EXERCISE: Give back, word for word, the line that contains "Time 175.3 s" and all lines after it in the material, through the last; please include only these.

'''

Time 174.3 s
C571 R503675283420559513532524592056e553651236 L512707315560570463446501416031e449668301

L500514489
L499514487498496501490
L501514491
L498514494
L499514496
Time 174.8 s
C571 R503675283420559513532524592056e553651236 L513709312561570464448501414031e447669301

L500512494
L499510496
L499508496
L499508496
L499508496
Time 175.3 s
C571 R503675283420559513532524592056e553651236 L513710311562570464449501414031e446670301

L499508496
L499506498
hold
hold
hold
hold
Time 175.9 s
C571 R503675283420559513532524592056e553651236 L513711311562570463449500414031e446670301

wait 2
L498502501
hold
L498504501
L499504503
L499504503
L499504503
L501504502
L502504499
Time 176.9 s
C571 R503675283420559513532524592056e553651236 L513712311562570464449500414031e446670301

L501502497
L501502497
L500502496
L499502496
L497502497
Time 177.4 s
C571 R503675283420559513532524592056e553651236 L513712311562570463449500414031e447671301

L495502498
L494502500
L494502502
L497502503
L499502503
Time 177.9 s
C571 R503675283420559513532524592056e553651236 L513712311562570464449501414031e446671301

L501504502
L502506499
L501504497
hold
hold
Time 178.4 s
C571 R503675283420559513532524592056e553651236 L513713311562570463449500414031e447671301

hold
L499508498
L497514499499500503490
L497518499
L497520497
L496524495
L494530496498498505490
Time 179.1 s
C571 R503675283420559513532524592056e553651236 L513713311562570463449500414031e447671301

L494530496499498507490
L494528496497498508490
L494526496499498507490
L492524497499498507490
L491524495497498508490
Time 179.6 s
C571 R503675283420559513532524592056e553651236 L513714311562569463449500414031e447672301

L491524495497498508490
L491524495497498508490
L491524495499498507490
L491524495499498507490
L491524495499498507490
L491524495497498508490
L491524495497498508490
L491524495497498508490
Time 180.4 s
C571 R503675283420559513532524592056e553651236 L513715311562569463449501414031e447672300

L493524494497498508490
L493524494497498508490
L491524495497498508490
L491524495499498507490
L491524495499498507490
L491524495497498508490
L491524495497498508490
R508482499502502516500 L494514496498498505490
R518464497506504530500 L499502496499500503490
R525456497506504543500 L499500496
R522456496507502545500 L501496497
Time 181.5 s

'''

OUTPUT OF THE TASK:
Time 175.3 s
C571 R503675283420559513532524592056e553651236 L513710311562570464449501414031e446670301

L499508496
L499506498
hold
hold
hold
hold
Time 175.9 s
C571 R503675283420559513532524592056e553651236 L513711311562570463449500414031e446670301

wait 2
L498502501
hold
L498504501
L499504503
L499504503
L499504503
L501504502
L502504499
Time 176.9 s
C571 R503675283420559513532524592056e553651236 L513712311562570464449500414031e446670301

L501502497
L501502497
L500502496
L499502496
L497502497
Time 177.4 s
C571 R503675283420559513532524592056e553651236 L513712311562570463449500414031e447671301

L495502498
L494502500
L494502502
L497502503
L499502503
Time 177.9 s
C571 R503675283420559513532524592056e553651236 L513712311562570464449501414031e446671301

L501504502
L502506499
L501504497
hold
hold
Time 178.4 s
C571 R503675283420559513532524592056e553651236 L513713311562570463449500414031e447671301

hold
L499508498
L497514499499500503490
L497518499
L497520497
L496524495
L494530496498498505490
Time 179.1 s
C571 R503675283420559513532524592056e553651236 L513713311562570463449500414031e447671301

L494530496499498507490
L494528496497498508490
L494526496499498507490
L492524497499498507490
L491524495497498508490
Time 179.6 s
C571 R503675283420559513532524592056e553651236 L513714311562569463449500414031e447672301

L491524495497498508490
L491524495497498508490
L491524495499498507490
L491524495499498507490
L491524495499498507490
L491524495497498508490
L491524495497498508490
L491524495497498508490
Time 180.4 s
C571 R503675283420559513532524592056e553651236 L513715311562569463449501414031e447672300

L493524494497498508490
L493524494497498508490
L491524495497498508490
L491524495499498507490
L491524495499498507490
L491524495497498508490
L491524495497498508490
R508482499502502516500 L494514496498498505490
R518464497506504530500 L499502496499500503490
R525456497506504543500 L499500496
R522456496507502545500 L501496497
Time 181.5 s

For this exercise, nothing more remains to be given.